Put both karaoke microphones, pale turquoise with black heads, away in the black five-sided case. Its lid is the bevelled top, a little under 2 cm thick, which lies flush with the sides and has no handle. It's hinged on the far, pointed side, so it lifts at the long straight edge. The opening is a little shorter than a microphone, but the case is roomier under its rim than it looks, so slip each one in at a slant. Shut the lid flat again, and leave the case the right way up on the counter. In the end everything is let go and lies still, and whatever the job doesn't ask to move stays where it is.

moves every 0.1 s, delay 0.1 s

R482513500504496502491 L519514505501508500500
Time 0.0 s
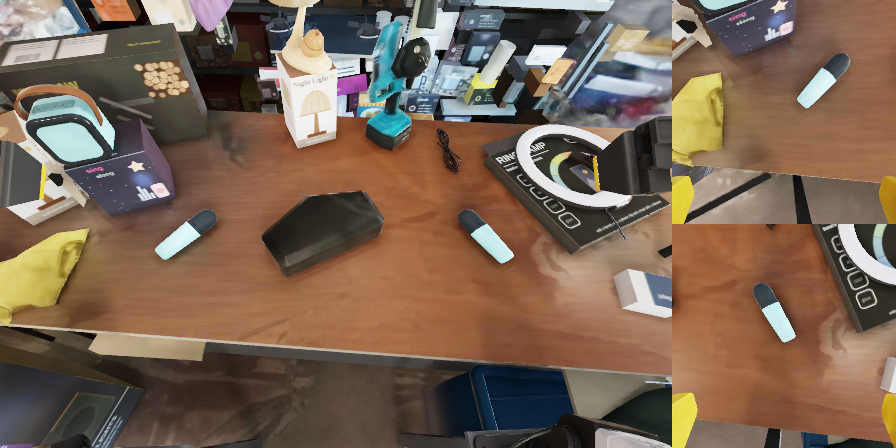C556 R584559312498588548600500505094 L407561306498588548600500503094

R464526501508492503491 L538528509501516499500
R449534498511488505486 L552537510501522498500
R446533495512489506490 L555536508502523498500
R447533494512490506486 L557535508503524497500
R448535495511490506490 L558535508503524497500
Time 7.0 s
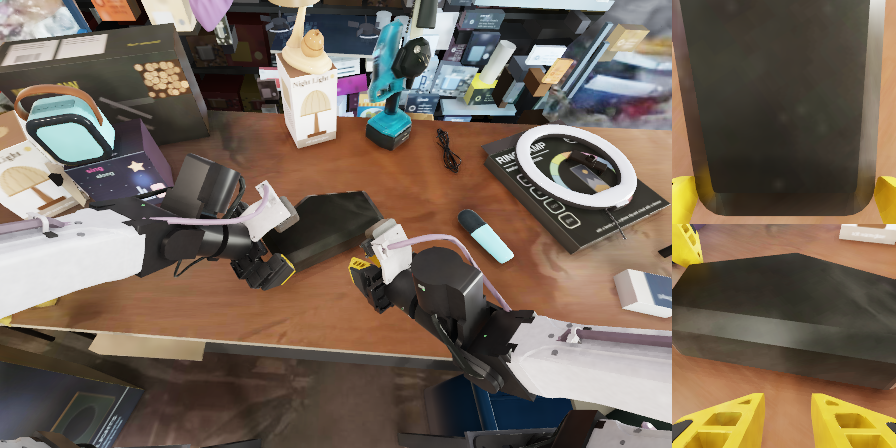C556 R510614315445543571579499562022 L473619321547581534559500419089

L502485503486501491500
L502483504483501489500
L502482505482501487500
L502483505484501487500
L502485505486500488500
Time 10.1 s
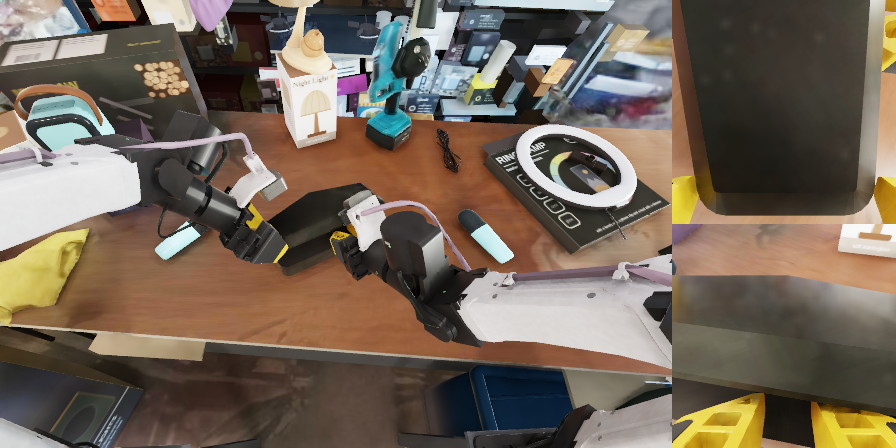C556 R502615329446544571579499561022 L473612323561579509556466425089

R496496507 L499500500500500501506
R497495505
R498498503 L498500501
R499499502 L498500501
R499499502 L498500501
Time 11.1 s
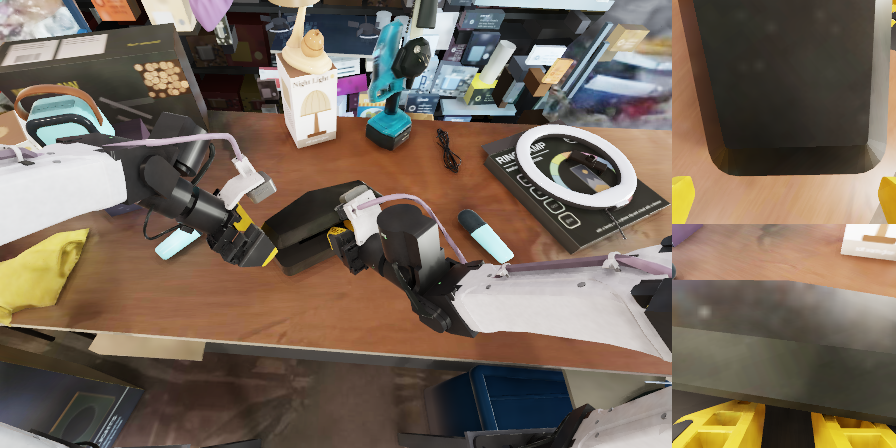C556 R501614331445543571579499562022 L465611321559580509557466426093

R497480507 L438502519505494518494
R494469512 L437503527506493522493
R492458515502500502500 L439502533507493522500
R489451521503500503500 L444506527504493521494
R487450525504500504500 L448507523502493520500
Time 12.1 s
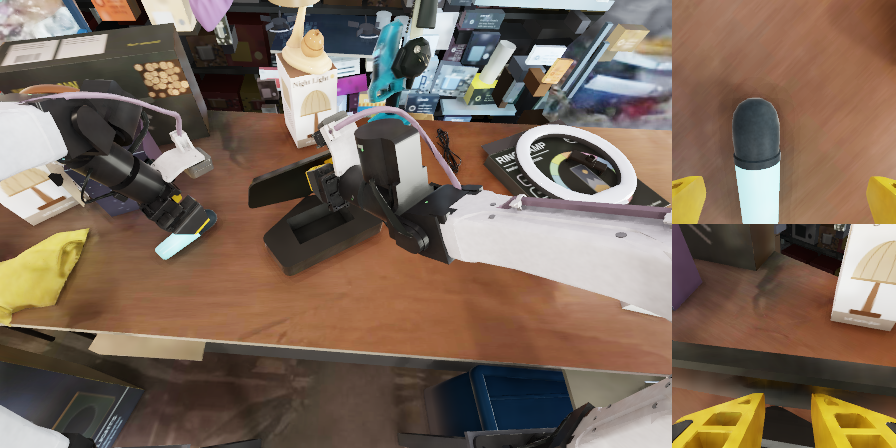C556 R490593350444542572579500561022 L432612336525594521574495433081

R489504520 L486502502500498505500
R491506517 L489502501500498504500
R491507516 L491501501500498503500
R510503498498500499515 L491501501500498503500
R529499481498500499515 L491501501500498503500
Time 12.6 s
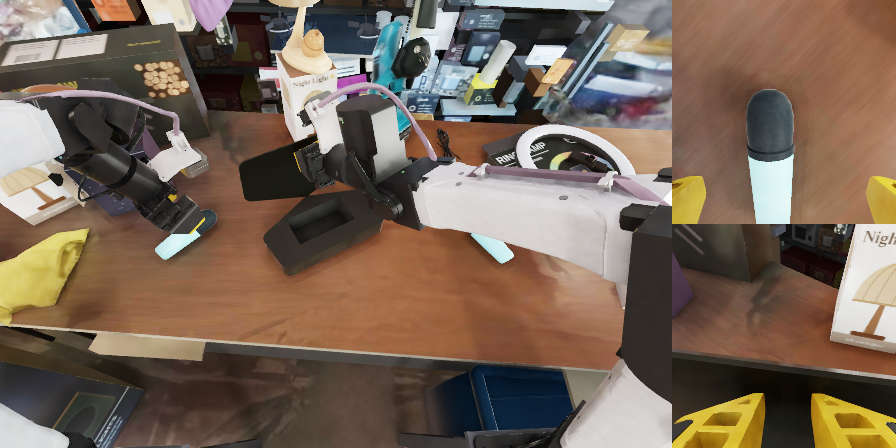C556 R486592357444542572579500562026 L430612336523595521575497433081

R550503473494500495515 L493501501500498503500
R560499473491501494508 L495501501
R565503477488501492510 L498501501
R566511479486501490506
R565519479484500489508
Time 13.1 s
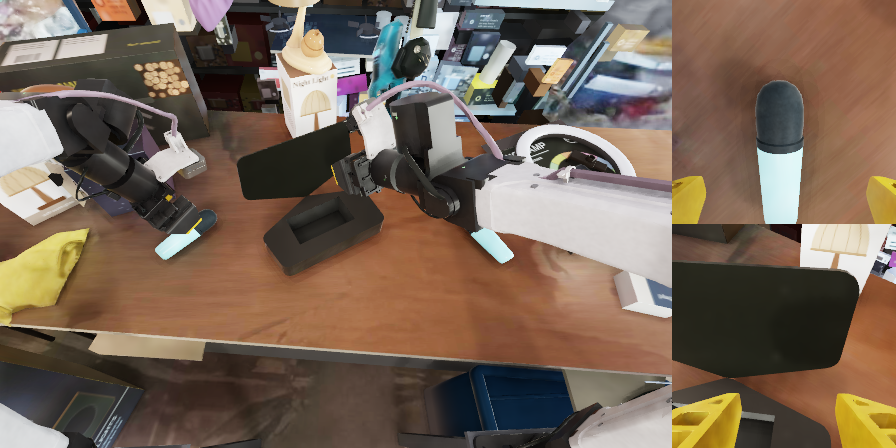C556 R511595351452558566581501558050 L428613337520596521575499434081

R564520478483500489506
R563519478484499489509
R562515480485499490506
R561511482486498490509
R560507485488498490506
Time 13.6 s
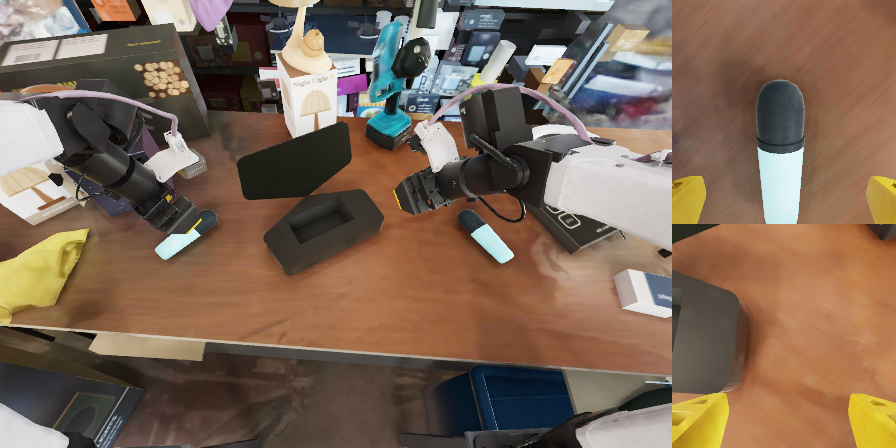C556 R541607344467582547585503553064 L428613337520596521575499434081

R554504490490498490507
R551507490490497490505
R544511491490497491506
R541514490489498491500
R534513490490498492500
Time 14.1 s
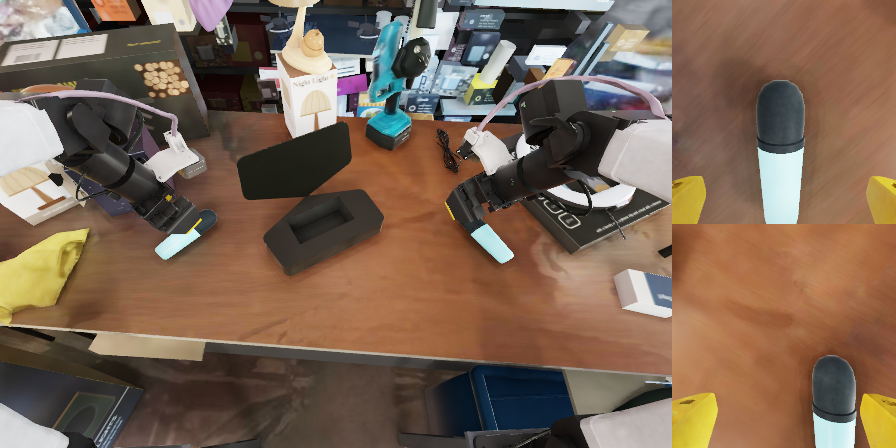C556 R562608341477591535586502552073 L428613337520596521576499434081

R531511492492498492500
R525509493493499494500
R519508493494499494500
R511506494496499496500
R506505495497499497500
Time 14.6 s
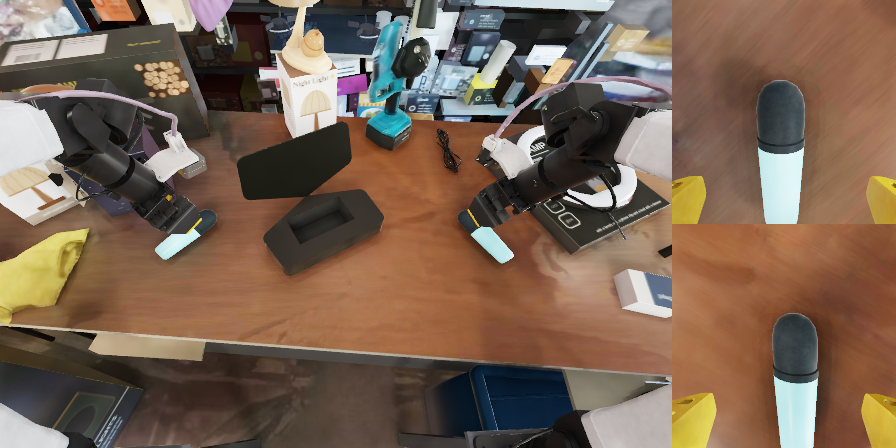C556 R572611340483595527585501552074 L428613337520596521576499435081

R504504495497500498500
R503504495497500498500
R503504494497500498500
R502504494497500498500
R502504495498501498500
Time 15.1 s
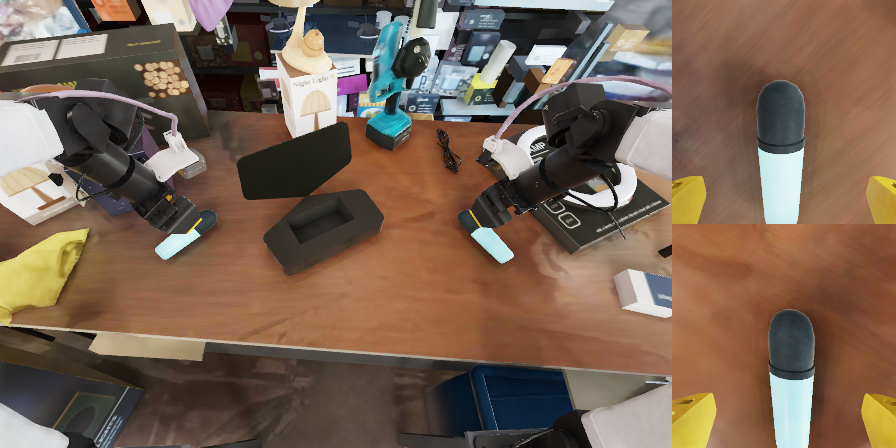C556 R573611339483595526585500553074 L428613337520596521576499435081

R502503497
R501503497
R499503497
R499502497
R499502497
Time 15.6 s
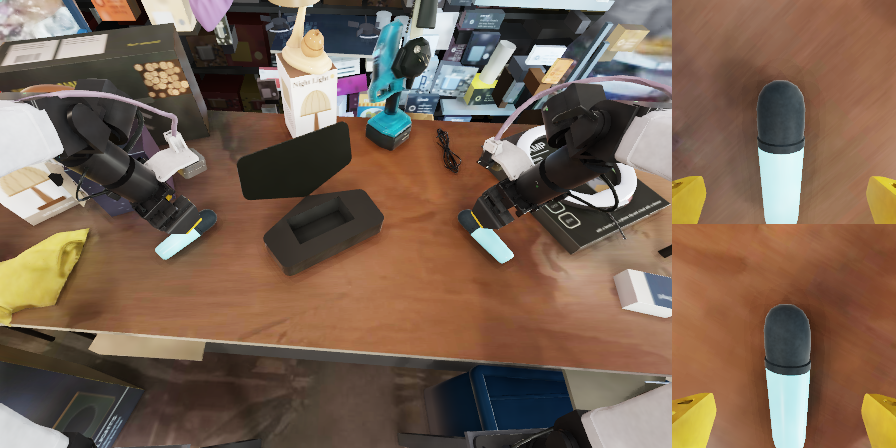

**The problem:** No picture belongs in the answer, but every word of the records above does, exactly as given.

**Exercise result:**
Put both karaoke microphones, pale turquoise with black heads, away in the black five-sided case. Its lid is the bevelled top, a little under 2 cm thick, which lies flush with the sides and has no handle. It's hinged on the far, pointed side, so it lifts at the long straight edge. The opening is a little shorter than a microphone, but the case is roomier under its rim than it looks, so slip each one in at a slant. Shut the lid flat again, and leave the case the right way up on the counter. In the end everything is let go and lies still, and whatever the job doesn't ask to move stays where it is.

moves every 0.1 s, delay 0.1 s

R482513500504496502491 L519514505501508500500
Time 0.0 s
C556 R584559312498588548600500505094 L407561306498588548600500503094

R464526501508492503491 L538528509501516499500
R449534498511488505486 L552537510501522498500
R446533495512489506490 L555536508502523498500
R447533494512490506486 L557535508503524497500
R448535495511490506490 L558535508503524497500
Time 7.0 s
C556 R510614315445543571579499562022 L473619321547581534559500419089

L502485503486501491500
L502483504483501489500
L502482505482501487500
L502483505484501487500
L502485505486500488500
Time 10.1 s
C556 R502615329446544571579499561022 L473612323561579509556466425089

R496496507 L499500500500500501506
R497495505
R498498503 L498500501
R499499502 L498500501
R499499502 L498500501
Time 11.1 s
C556 R501614331445543571579499562022 L465611321559580509557466426093

R497480507 L438502519505494518494
R494469512 L437503527506493522493
R492458515502500502500 L439502533507493522500
R489451521503500503500 L444506527504493521494
R487450525504500504500 L448507523502493520500
Time 12.1 s
C556 R490593350444542572579500561022 L432612336525594521574495433081

R489504520 L486502502500498505500
R491506517 L489502501500498504500
R491507516 L491501501500498503500
R510503498498500499515 L491501501500498503500
R529499481498500499515 L491501501500498503500
Time 12.6 s
C556 R486592357444542572579500562026 L430612336523595521575497433081

R550503473494500495515 L493501501500498503500
R560499473491501494508 L495501501
R565503477488501492510 L498501501
R566511479486501490506
R565519479484500489508
Time 13.1 s
C556 R511595351452558566581501558050 L428613337520596521575499434081

R564520478483500489506
R563519478484499489509
R562515480485499490506
R561511482486498490509
R560507485488498490506
Time 13.6 s
C556 R541607344467582547585503553064 L428613337520596521575499434081

R554504490490498490507
R551507490490497490505
R544511491490497491506
R541514490489498491500
R534513490490498492500
Time 14.1 s
C556 R562608341477591535586502552073 L428613337520596521576499434081

R531511492492498492500
R525509493493499494500
R519508493494499494500
R511506494496499496500
R506505495497499497500
Time 14.6 s
C556 R572611340483595527585501552074 L428613337520596521576499435081

R504504495497500498500
R503504495497500498500
R503504494497500498500
R502504494497500498500
R502504495498501498500
Time 15.1 s
C556 R573611339483595526585500553074 L428613337520596521576499435081

R502503497
R501503497
R499503497
R499502497
R499502497
Time 15.6 s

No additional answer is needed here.